A report published Monday on raises new questions regarding Republican efforts to restrict early, mail, and provisional voting opportunities in Ohio. After reviewing emails obtained from Husted’s office, Salon found that the Secretary of State’s senior staff seemed to show a “strong preference for providing information to Republican-aligned groups, and even specifically addresses the possibility of excluding non-Republican legislators.”

In addition, the report finds that when considering organizations to contact regarding the new changes, Husted’s staff went “into impressive detail on Republican-aligned organizations — Second Amendment groups, Right to Life, Tea Party, Conservative Groups, hunters, YR [Young Republicans], the Republican-aligned National Federation of Independent Business, and the Ohio Voter Integrity Project (a voter-fraud focused group that has been accused of harassing voters).” While numerous critics have raised concerns that the state’s early voting cuts would disproportionately impact minority voters, Husted’s staff “simply lists ‘minority groups’ with apparently just one specific example” for their proposed outreach strategy.

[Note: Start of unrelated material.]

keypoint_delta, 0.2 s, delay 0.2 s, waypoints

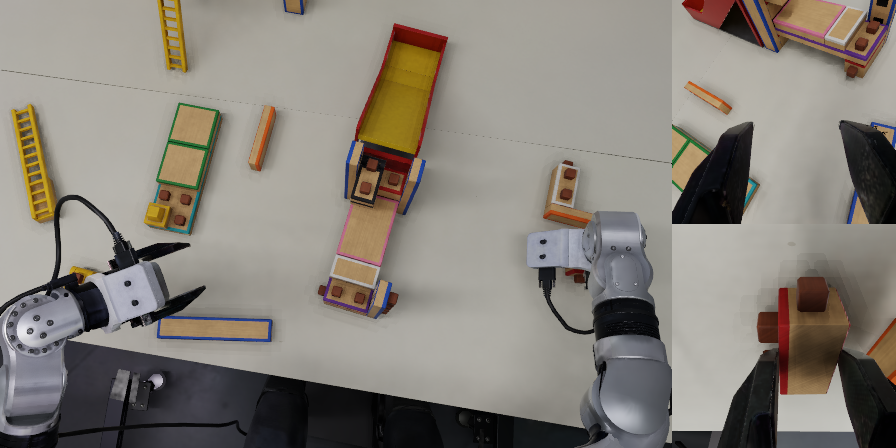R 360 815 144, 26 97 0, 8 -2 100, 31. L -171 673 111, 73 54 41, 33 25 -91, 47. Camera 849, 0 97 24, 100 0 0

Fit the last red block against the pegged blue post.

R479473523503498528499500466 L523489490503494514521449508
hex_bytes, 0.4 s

“This latest news raises troubling concerns about the extent of the State’s efforts to serve every Ohio voter,” added Cuyahoga County Law Director Majeed G. Makhlouf. “Elections officials should use their office to ensure that all Ohioans are able to exercise their constitutional right to vote and not to erect barriers in the way of citizens’ ability to vote.”

Following Republican efforts to restrict absentee voting earlier this year, FitzGerald signed new legislation into law permitting Cuyahoga County to send out vote-by-mail applications even if the Secretary of State refuses to do so.

When General Assembly Republicans attempted to attach a punitive measure that would cut Cuyahoga County’s Local Government Fund resources by 10% ($1.7 million) if FitzGerald’s proposal passed, the County Executive requested that U.S. Attorney General Eric Holder and U.S. Attorney Steven Dettelbach initiate a federal investigation into the measures taken by Ohio Republicans to restrict early voting. State House Republicans later withdrew their proposal.

On three previous occasions, FitzGerald has successfully challenged state restrictions on voting rights, including forcing Secretary Husted to agree to send vote-by-mail applications statewide in 2012 and prevailing in court when Secretary Husted attempted to shut down the final three days of early voting that same year.